John Bernard Bamborough – always known as "Bam" – was by training a scholar of English literature. Born in 1921, the son of a political journalist, he won a scholarship to Haberdashers' Aske's Hampstead, where he acquired a lifelong literary interest in the work of Robert Burton. He went to Oxford as a scholar of New College, and after war service in the Royal Navy, became a Fellow and Tutor of Wadham College, where Maurice Bowra was Warden, in 1947. There he built a thriving undergraduate English school, several of his pupils later having prominent careers in the arts and media, as well as in other universities.

He was also showing his skills as an administrator.
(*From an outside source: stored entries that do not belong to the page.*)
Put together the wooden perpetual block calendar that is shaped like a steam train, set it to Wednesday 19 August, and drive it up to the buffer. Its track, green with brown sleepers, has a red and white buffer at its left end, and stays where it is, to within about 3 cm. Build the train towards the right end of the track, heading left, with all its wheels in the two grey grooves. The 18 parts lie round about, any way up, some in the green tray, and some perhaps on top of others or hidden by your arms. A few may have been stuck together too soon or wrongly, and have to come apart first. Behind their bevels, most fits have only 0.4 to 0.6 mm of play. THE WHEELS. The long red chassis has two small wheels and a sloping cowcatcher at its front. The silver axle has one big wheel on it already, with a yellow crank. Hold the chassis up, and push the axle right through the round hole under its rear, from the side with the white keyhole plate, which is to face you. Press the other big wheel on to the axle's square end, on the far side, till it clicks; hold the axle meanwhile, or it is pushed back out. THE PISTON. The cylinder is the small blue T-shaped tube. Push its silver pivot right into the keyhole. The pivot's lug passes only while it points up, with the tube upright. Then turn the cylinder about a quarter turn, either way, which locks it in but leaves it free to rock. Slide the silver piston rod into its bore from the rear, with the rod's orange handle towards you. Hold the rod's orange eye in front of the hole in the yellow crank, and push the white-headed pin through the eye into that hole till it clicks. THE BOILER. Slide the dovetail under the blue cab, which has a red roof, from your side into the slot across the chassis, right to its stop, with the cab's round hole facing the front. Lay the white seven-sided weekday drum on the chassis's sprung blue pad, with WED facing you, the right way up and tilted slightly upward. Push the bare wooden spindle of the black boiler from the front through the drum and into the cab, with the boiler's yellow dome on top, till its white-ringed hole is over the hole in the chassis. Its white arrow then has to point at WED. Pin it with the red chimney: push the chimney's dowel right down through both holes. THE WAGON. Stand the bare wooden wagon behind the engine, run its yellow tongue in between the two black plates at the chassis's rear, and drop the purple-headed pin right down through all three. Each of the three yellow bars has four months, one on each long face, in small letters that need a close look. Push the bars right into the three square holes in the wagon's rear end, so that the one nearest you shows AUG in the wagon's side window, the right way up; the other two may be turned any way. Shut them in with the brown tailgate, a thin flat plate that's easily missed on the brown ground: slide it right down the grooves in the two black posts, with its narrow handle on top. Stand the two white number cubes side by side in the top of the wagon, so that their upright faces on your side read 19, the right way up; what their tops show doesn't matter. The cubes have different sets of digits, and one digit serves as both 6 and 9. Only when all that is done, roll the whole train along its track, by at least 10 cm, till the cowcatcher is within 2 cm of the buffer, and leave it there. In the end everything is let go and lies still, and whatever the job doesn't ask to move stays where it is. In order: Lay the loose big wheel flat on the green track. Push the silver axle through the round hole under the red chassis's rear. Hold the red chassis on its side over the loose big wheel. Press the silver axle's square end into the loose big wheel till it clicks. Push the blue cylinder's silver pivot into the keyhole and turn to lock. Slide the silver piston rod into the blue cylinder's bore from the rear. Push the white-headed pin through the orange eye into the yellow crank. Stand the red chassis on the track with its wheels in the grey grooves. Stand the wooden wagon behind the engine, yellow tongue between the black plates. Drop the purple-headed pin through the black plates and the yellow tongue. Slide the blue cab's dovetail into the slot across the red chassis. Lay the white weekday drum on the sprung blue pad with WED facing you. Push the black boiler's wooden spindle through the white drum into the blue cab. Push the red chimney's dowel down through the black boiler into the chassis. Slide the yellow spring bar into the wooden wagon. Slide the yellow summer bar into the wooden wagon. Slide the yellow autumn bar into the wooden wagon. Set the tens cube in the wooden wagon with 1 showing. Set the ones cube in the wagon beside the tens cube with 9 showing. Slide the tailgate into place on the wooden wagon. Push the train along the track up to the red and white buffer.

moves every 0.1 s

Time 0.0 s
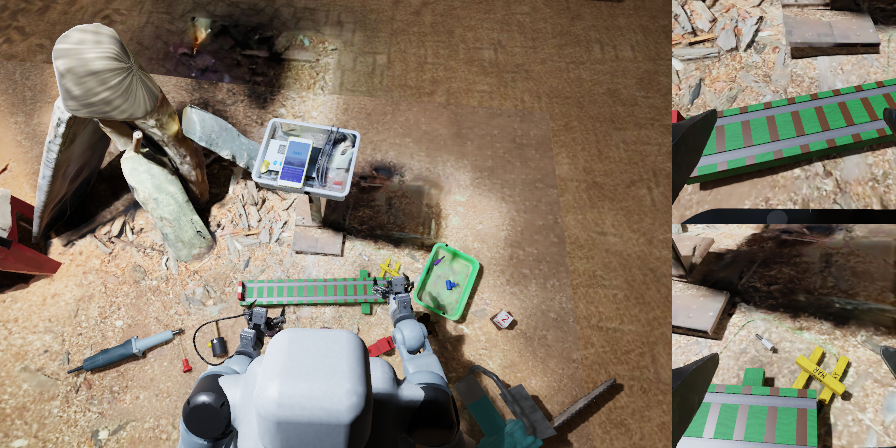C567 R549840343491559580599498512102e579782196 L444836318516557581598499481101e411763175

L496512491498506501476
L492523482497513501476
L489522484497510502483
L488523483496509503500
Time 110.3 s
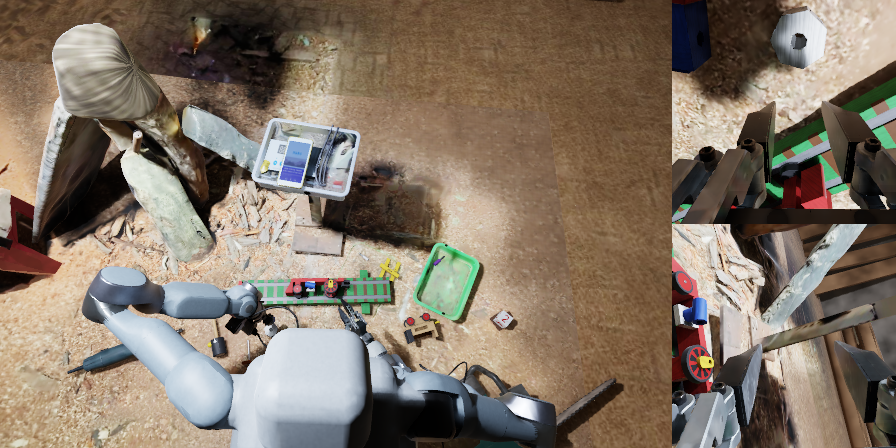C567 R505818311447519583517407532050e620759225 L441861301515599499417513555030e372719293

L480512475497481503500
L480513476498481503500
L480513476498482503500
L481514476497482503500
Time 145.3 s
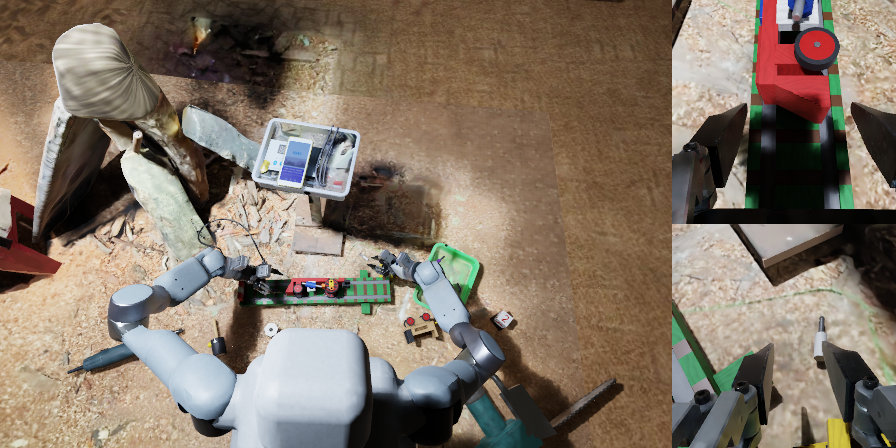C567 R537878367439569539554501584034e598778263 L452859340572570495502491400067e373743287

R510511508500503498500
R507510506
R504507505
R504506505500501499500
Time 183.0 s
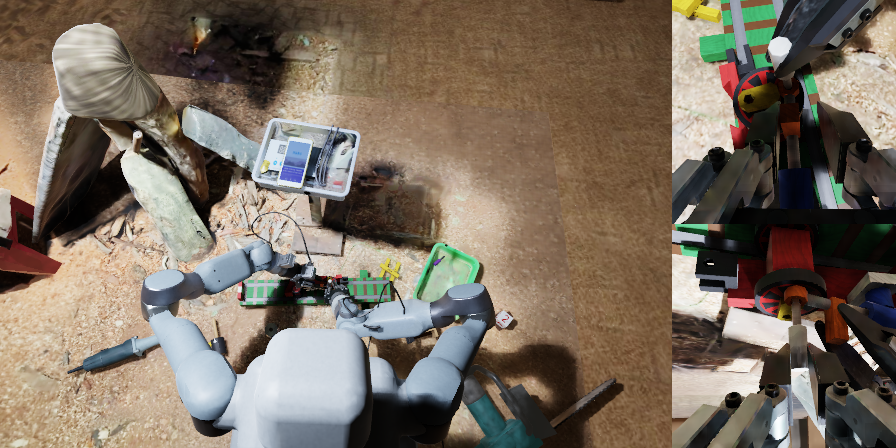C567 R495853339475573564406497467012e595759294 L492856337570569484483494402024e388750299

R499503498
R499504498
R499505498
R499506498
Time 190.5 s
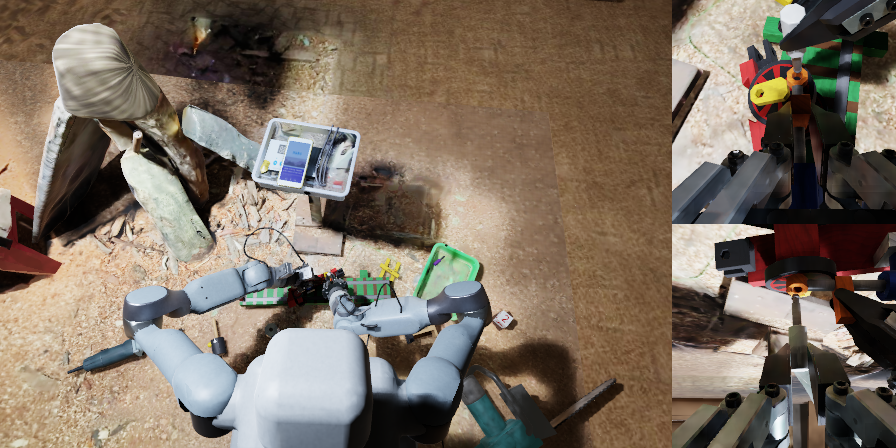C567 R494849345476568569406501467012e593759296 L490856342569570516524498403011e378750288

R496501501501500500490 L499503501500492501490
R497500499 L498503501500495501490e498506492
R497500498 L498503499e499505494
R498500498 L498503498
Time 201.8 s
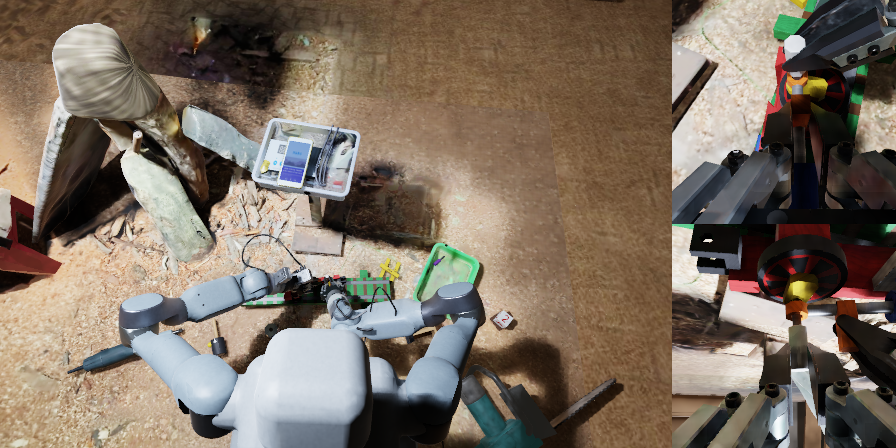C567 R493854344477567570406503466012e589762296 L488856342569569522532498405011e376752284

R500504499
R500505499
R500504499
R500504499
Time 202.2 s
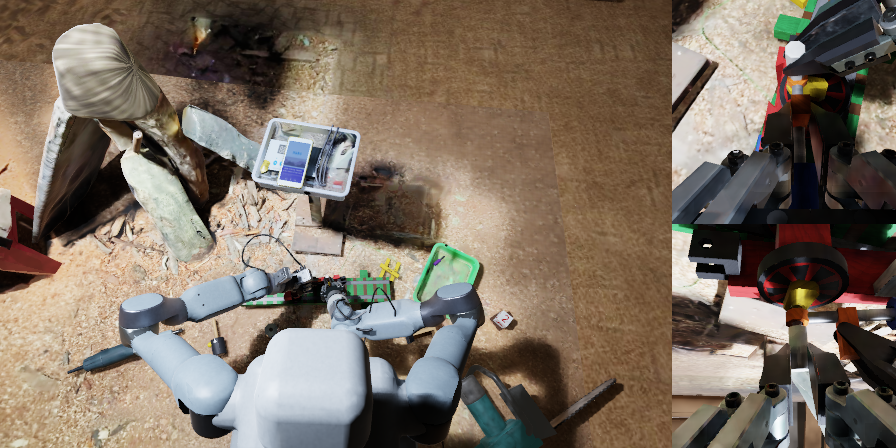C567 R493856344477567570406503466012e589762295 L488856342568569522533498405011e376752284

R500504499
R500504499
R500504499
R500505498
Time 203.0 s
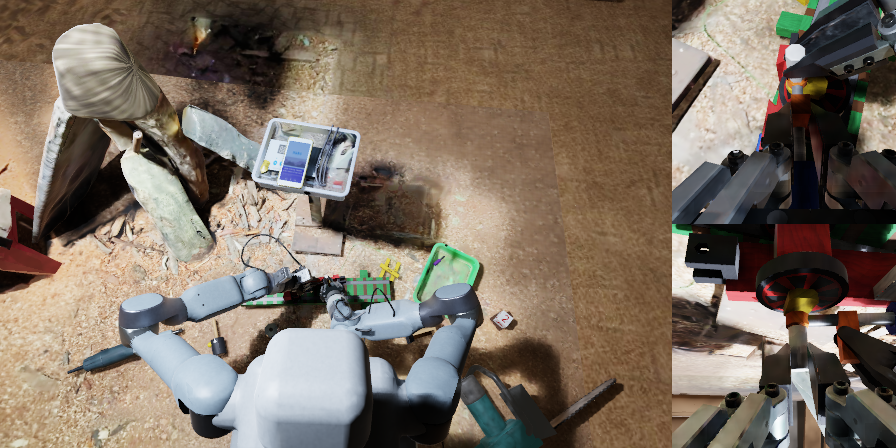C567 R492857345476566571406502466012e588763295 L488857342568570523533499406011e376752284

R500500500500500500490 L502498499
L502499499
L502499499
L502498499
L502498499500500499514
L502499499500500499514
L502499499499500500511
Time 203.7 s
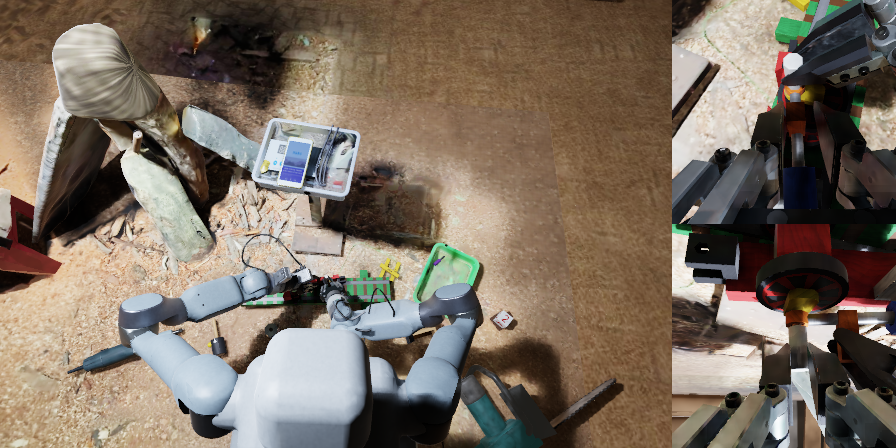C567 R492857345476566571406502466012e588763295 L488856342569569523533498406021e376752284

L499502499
He was in succession Dean, Domestic Bursar and Senior Tutor of Wadham, and a year as Junior Proctor introduced him to University committees. He was a member of Hebdomadal Council from 1961 to 1979, and Vice-Chairman of the General Board of Faculties from 1964 to 1967, an influential position at a time when, as he testified to the Franks Commission in 1965, ideas for new initiatives were "darting about all over the machine" and he felt himself "sitting on the lid of a boiling kettle". His support for modest reform kept the lid more or less stable.

His chief loyalty, however, was to his College, which he ruled with a firm hand for a quarter of century. A man of energy and decision, and of considerable (if dry) wit, he set up a powerful management team, all dedicated to creating a new kind of college. He was greatly helped by his wife, Anne, née Indrehus, whom he married in 1947. A Norwegian, she brought her openness, sensitivity, warmth and infallible memory to the task of making the whole college, Fellows and students alike, feel members of a distinctive community. They were a famously hospitable and effective Oxford partnership, and made lifelong friendships which extended across the world.

In 1986, two years before he retired as Principal, Bamborough had the satisfaction of seeing Linacre gain its charter and its institutional independence. He could then return full-time to his scholarly interests. He had already published books on Renaissance literature, especially on Ben Jonson, and been a formative editor of the Review of English Studies from 1964 to 1978. He completed his work on Burton, writing the introduction and most of the commentary to the great Clarendon edition of The Anatomy of Melancholy in six volumes (1989-2000). He drew attention to Burton's recipe for avoiding melancholy, which Dr Johnson had recommended to Boswell: "Be not solitary; be not idle". It was a comment on Bam's whole career.

He was an Honorary Fellow of New College, Wadham and Linacre, and was made Cavalieri Ufficiale, of the Order of Merit of the Italian Republic, in 1990, a recognition of the close links he fostered between Linacre and several Italian universities.

Paul Slack

John Bernard Bamborough, English scholar: born London 3 January 1921; Junior Lecturer, New College, Oxford 1946; Fellow and Tutor, Wadham College, Oxford, 1947–62, Dean 1947–54, Domestic Bursar 1954–56, Senior Tutor 1957–61; University Lecturer in English, 1951–62; Editor 'Review of English Studies' 1964–78; married 1947 Anne Indrehus (one son, one daughter); died Oxford 13 February 2009.